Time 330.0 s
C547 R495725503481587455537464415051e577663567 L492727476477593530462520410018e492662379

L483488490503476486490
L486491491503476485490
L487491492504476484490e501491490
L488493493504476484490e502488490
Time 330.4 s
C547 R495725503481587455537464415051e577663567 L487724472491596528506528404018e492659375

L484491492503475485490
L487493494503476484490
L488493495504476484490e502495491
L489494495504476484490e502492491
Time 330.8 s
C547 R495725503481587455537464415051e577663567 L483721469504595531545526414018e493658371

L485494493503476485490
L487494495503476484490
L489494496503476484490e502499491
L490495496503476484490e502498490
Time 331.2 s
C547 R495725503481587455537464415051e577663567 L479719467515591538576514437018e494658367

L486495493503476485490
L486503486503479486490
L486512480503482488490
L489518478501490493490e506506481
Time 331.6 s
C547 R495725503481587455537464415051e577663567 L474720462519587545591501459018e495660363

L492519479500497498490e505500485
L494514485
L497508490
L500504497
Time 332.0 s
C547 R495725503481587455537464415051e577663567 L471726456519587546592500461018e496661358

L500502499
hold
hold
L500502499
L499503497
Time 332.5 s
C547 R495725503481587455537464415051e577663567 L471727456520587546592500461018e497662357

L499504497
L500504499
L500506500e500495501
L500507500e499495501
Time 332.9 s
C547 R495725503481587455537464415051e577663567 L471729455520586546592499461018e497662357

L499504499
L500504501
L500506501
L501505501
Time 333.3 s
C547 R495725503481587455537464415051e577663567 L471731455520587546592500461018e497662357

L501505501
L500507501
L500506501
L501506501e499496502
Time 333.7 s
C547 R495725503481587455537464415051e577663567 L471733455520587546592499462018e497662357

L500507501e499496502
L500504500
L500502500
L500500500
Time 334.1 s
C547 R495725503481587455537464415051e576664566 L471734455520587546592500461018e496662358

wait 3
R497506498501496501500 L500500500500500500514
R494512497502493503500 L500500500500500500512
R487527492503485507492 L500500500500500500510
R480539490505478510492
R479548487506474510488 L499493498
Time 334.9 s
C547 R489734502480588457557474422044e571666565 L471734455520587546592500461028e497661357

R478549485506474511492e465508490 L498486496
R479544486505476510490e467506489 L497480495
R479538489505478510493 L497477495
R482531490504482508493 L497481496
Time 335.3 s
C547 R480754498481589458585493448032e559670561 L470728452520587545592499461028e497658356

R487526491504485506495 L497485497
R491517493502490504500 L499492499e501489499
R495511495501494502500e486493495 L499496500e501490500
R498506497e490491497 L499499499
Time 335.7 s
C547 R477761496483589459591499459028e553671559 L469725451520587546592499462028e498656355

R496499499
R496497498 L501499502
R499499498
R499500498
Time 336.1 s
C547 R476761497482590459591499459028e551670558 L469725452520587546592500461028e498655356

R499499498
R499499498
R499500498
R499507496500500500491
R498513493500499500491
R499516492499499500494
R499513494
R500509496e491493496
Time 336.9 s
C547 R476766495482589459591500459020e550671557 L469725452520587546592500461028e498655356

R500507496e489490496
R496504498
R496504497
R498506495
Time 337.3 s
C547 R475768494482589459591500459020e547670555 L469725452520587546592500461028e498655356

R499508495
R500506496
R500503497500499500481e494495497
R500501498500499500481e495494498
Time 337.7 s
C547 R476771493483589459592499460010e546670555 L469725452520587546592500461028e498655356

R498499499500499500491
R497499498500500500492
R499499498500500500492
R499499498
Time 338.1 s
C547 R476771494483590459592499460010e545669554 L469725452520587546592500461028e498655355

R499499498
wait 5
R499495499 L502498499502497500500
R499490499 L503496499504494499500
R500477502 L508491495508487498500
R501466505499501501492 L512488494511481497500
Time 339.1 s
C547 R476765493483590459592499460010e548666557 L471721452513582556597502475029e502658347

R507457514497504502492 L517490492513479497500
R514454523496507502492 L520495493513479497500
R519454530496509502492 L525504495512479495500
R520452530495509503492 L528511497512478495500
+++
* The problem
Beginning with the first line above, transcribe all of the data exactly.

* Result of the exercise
Time 330.0 s
C547 R495725503481587455537464415051e577663567 L492727476477593530462520410018e492662379

L483488490503476486490
L486491491503476485490
L487491492504476484490e501491490
L488493493504476484490e502488490
Time 330.4 s
C547 R495725503481587455537464415051e577663567 L487724472491596528506528404018e492659375

L484491492503475485490
L487493494503476484490
L488493495504476484490e502495491
L489494495504476484490e502492491
Time 330.8 s
C547 R495725503481587455537464415051e577663567 L483721469504595531545526414018e493658371

L485494493503476485490
L487494495503476484490
L489494496503476484490e502499491
L490495496503476484490e502498490
Time 331.2 s
C547 R495725503481587455537464415051e577663567 L479719467515591538576514437018e494658367

L486495493503476485490
L486503486503479486490
L486512480503482488490
L489518478501490493490e506506481
Time 331.6 s
C547 R495725503481587455537464415051e577663567 L474720462519587545591501459018e495660363

L492519479500497498490e505500485
L494514485
L497508490
L500504497
Time 332.0 s
C547 R495725503481587455537464415051e577663567 L471726456519587546592500461018e496661358

L500502499
hold
hold
L500502499
L499503497
Time 332.5 s
C547 R495725503481587455537464415051e577663567 L471727456520587546592500461018e497662357

L499504497
L500504499
L500506500e500495501
L500507500e499495501
Time 332.9 s
C547 R495725503481587455537464415051e577663567 L471729455520586546592499461018e497662357

L499504499
L500504501
L500506501
L501505501
Time 333.3 s
C547 R495725503481587455537464415051e577663567 L471731455520587546592500461018e497662357

L501505501
L500507501
L500506501
L501506501e499496502
Time 333.7 s
C547 R495725503481587455537464415051e577663567 L471733455520587546592499462018e497662357

L500507501e499496502
L500504500
L500502500
L500500500
Time 334.1 s
C547 R495725503481587455537464415051e576664566 L471734455520587546592500461018e496662358

wait 3
R497506498501496501500 L500500500500500500514
R494512497502493503500 L500500500500500500512
R487527492503485507492 L500500500500500500510
R480539490505478510492
R479548487506474510488 L499493498
Time 334.9 s
C547 R489734502480588457557474422044e571666565 L471734455520587546592500461028e497661357

R478549485506474511492e465508490 L498486496
R479544486505476510490e467506489 L497480495
R479538489505478510493 L497477495
R482531490504482508493 L497481496
Time 335.3 s
C547 R480754498481589458585493448032e559670561 L470728452520587545592499461028e497658356

R487526491504485506495 L497485497
R491517493502490504500 L499492499e501489499
R495511495501494502500e486493495 L499496500e501490500
R498506497e490491497 L499499499
Time 335.7 s
C547 R477761496483589459591499459028e553671559 L469725451520587546592499462028e498656355

R496499499
R496497498 L501499502
R499499498
R499500498
Time 336.1 s
C547 R476761497482590459591499459028e551670558 L469725452520587546592500461028e498655356

R499499498
R499499498
R499500498
R499507496500500500491
R498513493500499500491
R499516492499499500494
R499513494
R500509496e491493496
Time 336.9 s
C547 R476766495482589459591500459020e550671557 L469725452520587546592500461028e498655356

R500507496e489490496
R496504498
R496504497
R498506495
Time 337.3 s
C547 R475768494482589459591500459020e547670555 L469725452520587546592500461028e498655356

R499508495
R500506496
R500503497500499500481e494495497
R500501498500499500481e495494498
Time 337.7 s
C547 R476771493483589459592499460010e546670555 L469725452520587546592500461028e498655356

R498499499500499500491
R497499498500500500492
R499499498500500500492
R499499498
Time 338.1 s
C547 R476771494483590459592499460010e545669554 L469725452520587546592500461028e498655355

R499499498
wait 5
R499495499 L502498499502497500500
R499490499 L503496499504494499500
R500477502 L508491495508487498500
R501466505499501501492 L512488494511481497500
Time 339.1 s
C547 R476765493483590459592499460010e548666557 L471721452513582556597502475029e502658347

R507457514497504502492 L517490492513479497500
R514454523496507502492 L520495493513479497500
R519454530496509502492 L525504495512479495500
R520452530495509503492 L528511497512478495500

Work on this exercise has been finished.